Por daniela.lima
Luis Pimentel%3A Quem mora no morro não tem chave YaleDivulgação

Rio - Contam que o chato de galocha, desses que vivem puxando assunto com gente famosa, se aproximou de Geraldo Pereira numa festa, cheio de intimidades, conversa do tipo “te conheço, somos vizinhos, também moro no morro”. Para se livrar, o grande sambista mandou essa: “Mora no morro mesmo? Mostra a chave.” Sujeito balançou o chaveiro e Geraldo rebateu: “Que é que há, meu irmão?! Quem mora em barraco não tem chave Yale!”

O compositor popular Geraldo Pereira viveu apenas 37 anos (tudo bem,Noel Rosa viveu dez a menos...), mas sua obra valiosíssima tem sido revisitada em vários momentos e por nomes marcantes da MPB. Sucessos como ‘Falsa Baiana’ (gravado originalmente por Ciro Monteiro), ‘Bolinha de Papel’ (imortalizado por João Gilberto) e ‘Escurinho’ (Ciro, Roberto Silva, Roberto Paiva, João Nogueira e tantos outros) mereceram após sua morte inúmeras regravações. Em alguns casos, o grande público sequer tomou conhecimento do nome do verdadeiro autor dos sambas.

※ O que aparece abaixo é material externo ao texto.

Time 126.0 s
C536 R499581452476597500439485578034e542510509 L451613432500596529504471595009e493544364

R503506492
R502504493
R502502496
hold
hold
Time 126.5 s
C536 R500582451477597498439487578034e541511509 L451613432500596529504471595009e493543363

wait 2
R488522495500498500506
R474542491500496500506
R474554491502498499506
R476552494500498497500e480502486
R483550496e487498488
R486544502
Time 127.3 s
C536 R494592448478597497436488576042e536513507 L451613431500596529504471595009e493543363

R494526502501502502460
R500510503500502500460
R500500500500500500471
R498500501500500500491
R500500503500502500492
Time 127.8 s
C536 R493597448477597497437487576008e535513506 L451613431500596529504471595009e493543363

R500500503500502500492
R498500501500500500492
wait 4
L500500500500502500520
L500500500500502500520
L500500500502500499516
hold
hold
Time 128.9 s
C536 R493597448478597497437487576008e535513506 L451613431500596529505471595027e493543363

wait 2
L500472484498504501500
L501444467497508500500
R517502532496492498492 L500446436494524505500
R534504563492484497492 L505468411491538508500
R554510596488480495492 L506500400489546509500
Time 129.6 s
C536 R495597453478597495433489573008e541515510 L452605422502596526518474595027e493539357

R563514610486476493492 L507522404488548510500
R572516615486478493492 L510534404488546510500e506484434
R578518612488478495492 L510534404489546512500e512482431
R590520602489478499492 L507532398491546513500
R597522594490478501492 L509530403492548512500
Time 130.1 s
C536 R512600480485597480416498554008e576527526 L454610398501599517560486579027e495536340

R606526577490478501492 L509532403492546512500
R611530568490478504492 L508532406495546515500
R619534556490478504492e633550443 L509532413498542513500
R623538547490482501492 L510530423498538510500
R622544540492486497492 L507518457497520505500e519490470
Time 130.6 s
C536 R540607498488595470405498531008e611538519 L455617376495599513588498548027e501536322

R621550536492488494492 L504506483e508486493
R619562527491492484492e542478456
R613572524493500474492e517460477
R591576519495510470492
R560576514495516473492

Conheço muita gente bem informada que canta nos bares ‘Sem Compromisso’ (“Você só dança com ele e diz que é sem compromisso/É bom acabar com isso, não sou nenhum pai João”) crente que está cantando Chico Buarque.

Geraldo nasceu em Juiz de Fora, MG, em 1918. Morreu em 1955, deixando mais de 300 sambas em catálogos de editoras. Chegou ao Rio de Janeiro com 12 anos, indo morar no Morro de Mangueira, em companhia de um irmão. Estudava e ajudava o mano numa birosca no Buraco Quente. Aos 18, tirou carteira de motorista e foi trabalhar no volante do caminhão da Limpeza Urbana. Nas folgas, enfiava­se nos bares de Mangueira, juntamente com os sambistas locais.

Conheceu Cartola, Nelson Cavaquinho, Wilson Batista, Nelson Sargento, Fernando Pimenta, Geraldo da Pedra, Padeirinho e tantos compositores de valor da Estação Primeira.

Sua morte aconteceu depois de uma briga de bar com o lendário Madame Satã, que se orgulhava da fama de valente e de homossexual (ele preferia se dizer “pederasta”). Depois de uma discussão no Restaurante Capela, na Lapa, Satã acertou um soco no rosto de Geraldo Pereira.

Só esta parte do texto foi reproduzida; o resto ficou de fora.